The evening concluded with the U.S. premiere of Bryce Dessner’s Wires. Originally commissioned/premiered by Ensemble Intercontemporain (with conductor Matthias Pintscher), Dessner chose to write himself into the ensemble rather than functioning within a traditional concerto soloist/accompanying ensemble model. Wires begins with a sequence of lush chords articulated by percussion that dissolve into more complex sonorities akin to the harmonic language of Ligeti and Helmut Lachenmann. Rather than retaining a distinctly American voice for this commission, Dessner chose to incorporate and emulate the voices of composers from Ensemble Intercontemporain’s standard repertoire. Moments of sustained electric guitar (produced by using an EBow) intertwine with brassy swells, metallic percussion, and pitch bending woodwinds. Rapid fire woodwind and percussion articulation bursts out of sustain tones. Eventually, the electric guitar, drum set, and col legno strings establish a groove, which builds to a wash of bass drum and tam tam to bring the piece to an epic conclusion.

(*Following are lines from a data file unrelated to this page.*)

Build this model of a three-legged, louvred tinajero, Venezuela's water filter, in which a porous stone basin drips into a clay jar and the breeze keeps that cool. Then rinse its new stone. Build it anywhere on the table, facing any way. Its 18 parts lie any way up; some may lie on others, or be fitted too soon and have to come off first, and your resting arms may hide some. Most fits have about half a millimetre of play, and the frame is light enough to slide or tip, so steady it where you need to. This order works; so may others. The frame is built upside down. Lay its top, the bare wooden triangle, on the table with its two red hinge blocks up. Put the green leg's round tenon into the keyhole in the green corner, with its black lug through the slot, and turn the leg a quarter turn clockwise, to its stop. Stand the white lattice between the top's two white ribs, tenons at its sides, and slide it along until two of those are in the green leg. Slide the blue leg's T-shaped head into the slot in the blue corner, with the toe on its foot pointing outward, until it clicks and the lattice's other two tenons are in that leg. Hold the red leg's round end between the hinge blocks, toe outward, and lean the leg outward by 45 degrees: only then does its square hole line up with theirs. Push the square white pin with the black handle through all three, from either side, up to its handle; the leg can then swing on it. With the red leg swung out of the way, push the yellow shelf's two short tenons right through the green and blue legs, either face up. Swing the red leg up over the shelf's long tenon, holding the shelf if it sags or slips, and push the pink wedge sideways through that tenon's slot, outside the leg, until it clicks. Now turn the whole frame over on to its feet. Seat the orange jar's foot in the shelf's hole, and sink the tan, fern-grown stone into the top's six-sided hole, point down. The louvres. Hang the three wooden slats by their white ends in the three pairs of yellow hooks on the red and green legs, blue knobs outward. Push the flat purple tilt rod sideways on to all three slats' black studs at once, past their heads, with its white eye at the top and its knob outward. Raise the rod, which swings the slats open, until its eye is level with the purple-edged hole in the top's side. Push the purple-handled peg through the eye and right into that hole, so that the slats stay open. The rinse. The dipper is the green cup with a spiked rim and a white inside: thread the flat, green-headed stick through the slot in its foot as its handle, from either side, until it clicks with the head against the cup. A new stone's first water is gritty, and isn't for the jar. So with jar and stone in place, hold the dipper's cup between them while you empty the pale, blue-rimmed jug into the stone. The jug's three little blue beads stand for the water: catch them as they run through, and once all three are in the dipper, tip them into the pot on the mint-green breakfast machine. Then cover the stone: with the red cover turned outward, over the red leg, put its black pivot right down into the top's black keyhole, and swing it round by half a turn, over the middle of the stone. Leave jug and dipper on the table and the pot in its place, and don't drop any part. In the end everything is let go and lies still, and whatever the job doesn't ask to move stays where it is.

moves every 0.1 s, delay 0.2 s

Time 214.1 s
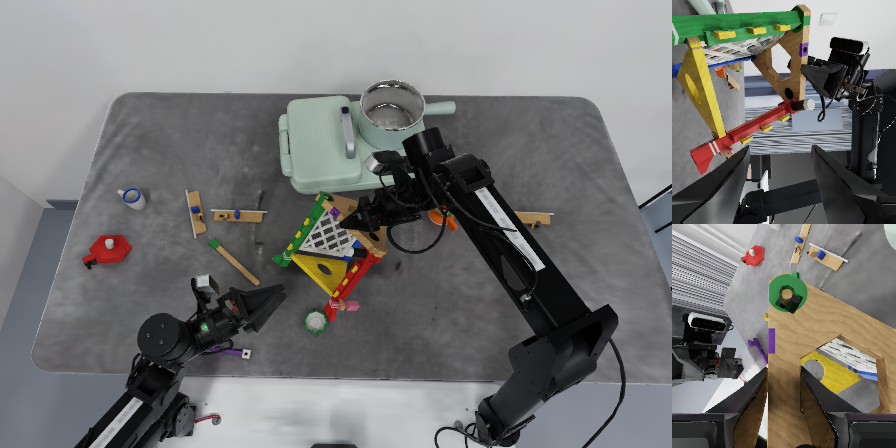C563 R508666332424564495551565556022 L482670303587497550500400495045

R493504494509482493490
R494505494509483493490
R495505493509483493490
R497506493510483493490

Dessner successfully synthesized many styles and influences with his own, and hopefully this will encourage further collaboration between American composers and Ensemble Intercontemporain.
The MusicNOW festival is an outstanding event that unapologetically lives at the intersection of folk, pop, and contemporary classical music. As evidenced by the audience demographic on both Friday and Saturday evening, this festival is clearly serving as a gateway to new music by combining music and artists that both stretch and delight audience ears.